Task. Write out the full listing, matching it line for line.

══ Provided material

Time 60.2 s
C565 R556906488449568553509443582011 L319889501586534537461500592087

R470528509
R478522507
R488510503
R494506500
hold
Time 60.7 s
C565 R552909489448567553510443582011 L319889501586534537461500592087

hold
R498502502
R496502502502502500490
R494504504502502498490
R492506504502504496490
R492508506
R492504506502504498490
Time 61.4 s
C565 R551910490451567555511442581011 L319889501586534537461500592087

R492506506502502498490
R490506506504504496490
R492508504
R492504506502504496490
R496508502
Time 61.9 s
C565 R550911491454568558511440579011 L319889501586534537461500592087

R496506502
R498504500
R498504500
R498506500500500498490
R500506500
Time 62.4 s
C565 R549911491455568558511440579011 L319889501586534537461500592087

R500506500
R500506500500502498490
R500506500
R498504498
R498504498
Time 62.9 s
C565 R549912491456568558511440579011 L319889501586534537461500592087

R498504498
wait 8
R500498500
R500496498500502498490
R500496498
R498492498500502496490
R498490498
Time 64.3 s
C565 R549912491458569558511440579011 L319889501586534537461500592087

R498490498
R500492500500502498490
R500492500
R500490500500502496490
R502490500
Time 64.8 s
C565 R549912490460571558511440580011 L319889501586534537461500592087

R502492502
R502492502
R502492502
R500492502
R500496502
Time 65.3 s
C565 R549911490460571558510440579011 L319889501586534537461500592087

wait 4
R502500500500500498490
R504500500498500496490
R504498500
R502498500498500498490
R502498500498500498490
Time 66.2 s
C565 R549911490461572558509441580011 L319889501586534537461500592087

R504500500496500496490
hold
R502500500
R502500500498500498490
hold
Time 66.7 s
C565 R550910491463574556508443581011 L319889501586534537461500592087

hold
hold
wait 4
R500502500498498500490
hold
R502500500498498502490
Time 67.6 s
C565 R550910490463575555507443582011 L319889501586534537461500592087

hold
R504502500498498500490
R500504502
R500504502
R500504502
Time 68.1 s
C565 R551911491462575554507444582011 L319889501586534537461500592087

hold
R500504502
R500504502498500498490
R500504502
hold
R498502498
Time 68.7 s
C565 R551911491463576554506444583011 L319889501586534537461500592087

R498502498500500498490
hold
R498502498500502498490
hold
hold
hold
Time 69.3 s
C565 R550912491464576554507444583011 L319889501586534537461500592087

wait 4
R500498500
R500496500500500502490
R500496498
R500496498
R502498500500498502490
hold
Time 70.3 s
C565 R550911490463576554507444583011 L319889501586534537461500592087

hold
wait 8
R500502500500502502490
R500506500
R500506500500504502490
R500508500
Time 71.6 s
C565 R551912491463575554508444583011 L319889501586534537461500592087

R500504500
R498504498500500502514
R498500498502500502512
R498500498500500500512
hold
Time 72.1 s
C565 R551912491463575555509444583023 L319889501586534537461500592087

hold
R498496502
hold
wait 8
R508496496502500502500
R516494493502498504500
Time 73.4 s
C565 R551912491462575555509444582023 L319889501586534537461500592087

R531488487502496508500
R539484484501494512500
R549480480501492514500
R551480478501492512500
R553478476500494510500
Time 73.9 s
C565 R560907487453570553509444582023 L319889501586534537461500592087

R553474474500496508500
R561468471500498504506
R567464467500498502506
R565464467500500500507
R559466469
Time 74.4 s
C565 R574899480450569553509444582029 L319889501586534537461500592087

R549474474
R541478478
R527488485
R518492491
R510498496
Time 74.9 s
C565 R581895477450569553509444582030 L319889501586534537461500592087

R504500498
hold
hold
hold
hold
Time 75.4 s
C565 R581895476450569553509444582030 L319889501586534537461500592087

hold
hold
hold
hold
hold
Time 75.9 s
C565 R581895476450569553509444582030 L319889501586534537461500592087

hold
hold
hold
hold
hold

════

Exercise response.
Time 60.2 s
C565 R556906488449568553509443582011 L319889501586534537461500592087

R470528509
R478522507
R488510503
R494506500
hold
Time 60.7 s
C565 R552909489448567553510443582011 L319889501586534537461500592087

hold
R498502502
R496502502502502500490
R494504504502502498490
R492506504502504496490
R492508506
R492504506502504498490
Time 61.4 s
C565 R551910490451567555511442581011 L319889501586534537461500592087

R492506506502502498490
R490506506504504496490
R492508504
R492504506502504496490
R496508502
Time 61.9 s
C565 R550911491454568558511440579011 L319889501586534537461500592087

R496506502
R498504500
R498504500
R498506500500500498490
R500506500
Time 62.4 s
C565 R549911491455568558511440579011 L319889501586534537461500592087

R500506500
R500506500500502498490
R500506500
R498504498
R498504498
Time 62.9 s
C565 R549912491456568558511440579011 L319889501586534537461500592087

R498504498
wait 8
R500498500
R500496498500502498490
R500496498
R498492498500502496490
R498490498
Time 64.3 s
C565 R549912491458569558511440579011 L319889501586534537461500592087

R498490498
R500492500500502498490
R500492500
R500490500500502496490
R502490500
Time 64.8 s
C565 R549912490460571558511440580011 L319889501586534537461500592087

R502492502
R502492502
R502492502
R500492502
R500496502
Time 65.3 s
C565 R549911490460571558510440579011 L319889501586534537461500592087

wait 4
R502500500500500498490
R504500500498500496490
R504498500
R502498500498500498490
R502498500498500498490
Time 66.2 s
C565 R549911490461572558509441580011 L319889501586534537461500592087

R504500500496500496490
hold
R502500500
R502500500498500498490
hold
Time 66.7 s
C565 R550910491463574556508443581011 L319889501586534537461500592087

hold
hold
wait 4
R500502500498498500490
hold
R502500500498498502490
Time 67.6 s
C565 R550910490463575555507443582011 L319889501586534537461500592087

hold
R504502500498498500490
R500504502
R500504502
R500504502
Time 68.1 s
C565 R551911491462575554507444582011 L319889501586534537461500592087

hold
R500504502
R500504502498500498490
R500504502
hold
R498502498
Time 68.7 s
C565 R551911491463576554506444583011 L319889501586534537461500592087

R498502498500500498490
hold
R498502498500502498490
hold
hold
hold
Time 69.3 s
C565 R550912491464576554507444583011 L319889501586534537461500592087

wait 4
R500498500
R500496500500500502490
R500496498
R500496498
R502498500500498502490
hold
Time 70.3 s
C565 R550911490463576554507444583011 L319889501586534537461500592087

hold
wait 8
R500502500500502502490
R500506500
R500506500500504502490
R500508500
Time 71.6 s
C565 R551912491463575554508444583011 L319889501586534537461500592087

R500504500
R498504498500500502514
R498500498502500502512
R498500498500500500512
hold
Time 72.1 s
C565 R551912491463575555509444583023 L319889501586534537461500592087

hold
R498496502
hold
wait 8
R508496496502500502500
R516494493502498504500
Time 73.4 s
C565 R551912491462575555509444582023 L319889501586534537461500592087

R531488487502496508500
R539484484501494512500
R549480480501492514500
R551480478501492512500
R553478476500494510500
Time 73.9 s
C565 R560907487453570553509444582023 L319889501586534537461500592087

R553474474500496508500
R561468471500498504506
R567464467500498502506
R565464467500500500507
R559466469
Time 74.4 s
C565 R574899480450569553509444582029 L319889501586534537461500592087

R549474474
R541478478
R527488485
R518492491
R510498496
Time 74.9 s
C565 R581895477450569553509444582030 L319889501586534537461500592087

R504500498
hold
hold
hold
hold
Time 75.4 s
C565 R581895476450569553509444582030 L319889501586534537461500592087

hold
hold
hold
hold
hold
Time 75.9 s
C565 R581895476450569553509444582030 L319889501586534537461500592087

hold
hold
hold
hold
hold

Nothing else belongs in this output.